In finite samples, a small number of late events can yield extremely large Uno weights when $\widehat{G}(Y_i^-)$ is small, which can destabilize $\widehat{C}_U$ . To avoid this, randomForestSRC introduces a gate $\tau>0$ and uses the stabilized weight vector $\widetilde{W}_i(\tau) \;=\; \widehat{G}(Y_i^-)^{-2}\,I\{\widehat{G}(Y_i^-) \ge \tau\} \;+\; \epsilon_{\mathrm{keep}}\,I\{\widehat{G}(Y_i^-) < \tau\},$ where $\epsilon_{\mathrm{keep}}$ is a very small constant (defaulting to machine precision). The stabilized IPCW concordance replaces $\delta_i^*=\delta_i W_i$ in Section on Uno’s IPCW concordance by $\delta_i \widetilde{W}_i(\tau)$ : $\widehat{C}_U^{(\tau)} \;=\; \frac{ \sum_{i \neq j} \delta_i \widetilde{W}_i(\tau)\, I(Y_i < Y_j)\, I(\widehat{\eta}_i > \widehat{\eta}_j) }{ \sum_{i \neq j} \delta_i \widetilde{W}_i(\tau)\, I(Y_i < Y_j) }.$ Because $\widehat{G}(Y_i^-)\ge \tau$ implies $\widehat{G}(Y_i^-)^{-2}\le \tau^{-2}$ , the gate caps the magnitude of the non-negligible event weights by $\tau^{-2}$ and prevents a small number of tail events from dominating the criterion. Events with $\widehat{G}(Y_i^-)<\tau$ receive negligible weight, so their event contribution is effectively removed. The small positive value $\epsilon_{\mathrm{keep}}$ is used (instead of a literal zero) so that these observations remain available rather than excluding the observation entirely.
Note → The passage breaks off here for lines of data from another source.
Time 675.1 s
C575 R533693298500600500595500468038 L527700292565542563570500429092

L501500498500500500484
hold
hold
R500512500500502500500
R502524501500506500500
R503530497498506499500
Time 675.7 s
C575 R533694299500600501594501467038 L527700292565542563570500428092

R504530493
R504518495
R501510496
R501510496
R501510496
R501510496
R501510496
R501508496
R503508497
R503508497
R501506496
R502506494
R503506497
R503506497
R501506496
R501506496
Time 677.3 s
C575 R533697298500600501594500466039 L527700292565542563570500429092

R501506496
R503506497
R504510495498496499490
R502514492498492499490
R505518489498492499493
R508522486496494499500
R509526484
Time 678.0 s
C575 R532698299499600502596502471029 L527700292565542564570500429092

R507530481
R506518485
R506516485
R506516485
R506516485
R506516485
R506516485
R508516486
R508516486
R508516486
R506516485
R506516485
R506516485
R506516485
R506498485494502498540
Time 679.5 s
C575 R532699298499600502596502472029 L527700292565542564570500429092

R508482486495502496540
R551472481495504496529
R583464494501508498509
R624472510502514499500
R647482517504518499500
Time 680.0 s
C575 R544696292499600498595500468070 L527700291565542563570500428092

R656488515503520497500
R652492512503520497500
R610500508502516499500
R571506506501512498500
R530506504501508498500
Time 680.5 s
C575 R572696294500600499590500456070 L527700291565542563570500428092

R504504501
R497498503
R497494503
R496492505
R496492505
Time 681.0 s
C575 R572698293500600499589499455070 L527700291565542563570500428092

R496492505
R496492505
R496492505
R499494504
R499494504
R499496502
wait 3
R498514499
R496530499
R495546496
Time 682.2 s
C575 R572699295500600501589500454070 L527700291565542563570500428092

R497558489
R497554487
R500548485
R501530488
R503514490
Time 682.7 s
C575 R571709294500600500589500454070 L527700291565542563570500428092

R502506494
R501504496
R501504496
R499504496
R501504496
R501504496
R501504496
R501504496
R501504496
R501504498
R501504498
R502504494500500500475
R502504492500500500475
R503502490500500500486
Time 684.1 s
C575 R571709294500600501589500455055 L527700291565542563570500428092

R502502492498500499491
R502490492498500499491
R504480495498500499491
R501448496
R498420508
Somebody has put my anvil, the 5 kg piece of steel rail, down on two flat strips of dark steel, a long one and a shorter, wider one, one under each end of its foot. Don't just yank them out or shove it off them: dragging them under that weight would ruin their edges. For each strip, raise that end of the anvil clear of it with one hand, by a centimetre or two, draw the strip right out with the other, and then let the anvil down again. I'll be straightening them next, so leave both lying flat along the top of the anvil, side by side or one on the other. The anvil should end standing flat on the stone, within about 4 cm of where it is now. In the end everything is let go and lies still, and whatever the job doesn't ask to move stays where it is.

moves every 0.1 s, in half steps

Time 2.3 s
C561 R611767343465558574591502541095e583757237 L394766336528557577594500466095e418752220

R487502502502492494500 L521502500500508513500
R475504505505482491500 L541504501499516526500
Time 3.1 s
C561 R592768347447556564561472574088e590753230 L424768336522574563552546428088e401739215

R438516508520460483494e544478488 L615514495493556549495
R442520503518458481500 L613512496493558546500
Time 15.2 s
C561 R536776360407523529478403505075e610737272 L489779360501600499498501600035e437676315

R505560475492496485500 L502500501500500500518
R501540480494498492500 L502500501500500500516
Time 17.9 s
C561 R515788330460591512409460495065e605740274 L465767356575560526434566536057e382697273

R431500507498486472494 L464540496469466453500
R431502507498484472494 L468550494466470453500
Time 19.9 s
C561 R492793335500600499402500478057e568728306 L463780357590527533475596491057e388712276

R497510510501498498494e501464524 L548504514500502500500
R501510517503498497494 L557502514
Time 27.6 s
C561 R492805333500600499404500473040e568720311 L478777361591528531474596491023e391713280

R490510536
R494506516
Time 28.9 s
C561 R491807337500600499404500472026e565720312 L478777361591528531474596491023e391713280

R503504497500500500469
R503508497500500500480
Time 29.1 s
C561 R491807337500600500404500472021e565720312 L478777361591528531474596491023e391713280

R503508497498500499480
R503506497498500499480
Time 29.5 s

Automatic choice of $\tau$ using an effective sample size constraint

The gate $\tau$ is selected on the training data using only the distribution of event-time weights. Let $\mathcal{E}=\{i:\delta_i=1\}$ denote the set of observed events and $d=|\mathcal{E}|$ its size. For a candidate threshold $\tau$ , define the retained event-time weights $W_i(\tau) \;=\; \widehat{G}(Y_i^-)^{-2}\,I\{\widehat{G}(Y_i^-) \ge \tau\}, \qquad i\in\mathcal{E}.$ Define the effective sample size functional~[4] $\mathrm{ESS}\!\left(W(\tau)\right) \;=\; \frac{\left(\sum_{i \in \mathcal{E}} W_i(\tau)\right)^2}{\sum_{i \in \mathcal{E}} W_i(\tau)^2}.$ The default ESS target is specified by fixed constants ess_frac and ess_min: $\begin{aligned} d &:= \sum_{i=1}^n I(\delta_i=1),\\ \mathrm{ESS}_{\mathrm{target}} &:= \max\{\text{ess_min},\; \lceil \text{ess_frac}\cdot d\rceil\},\\ \text{ess_frac} &= 0.20,\qquad \text{ess_min} = 20. \end{aligned}$ The automatic gating rule chooses the smallest $\tau$ such that $\mathrm{ESS}\!\left(W(\tau)\right) \;\ge\; \mathrm{ESS}_{\mathrm{target}}.$ Because $W_i(\tau)$ is monotone in $\widehat{G}(Y_i^-)$ , this procedure is equivalent to dropping the largest event weights (the smallest values of $\widehat{G}(Y_i^-)$ ) until the ESS constraint is satisfied; $\tau$ is the corresponding cutoff on $\widehat{G}(Y_i^-)$ .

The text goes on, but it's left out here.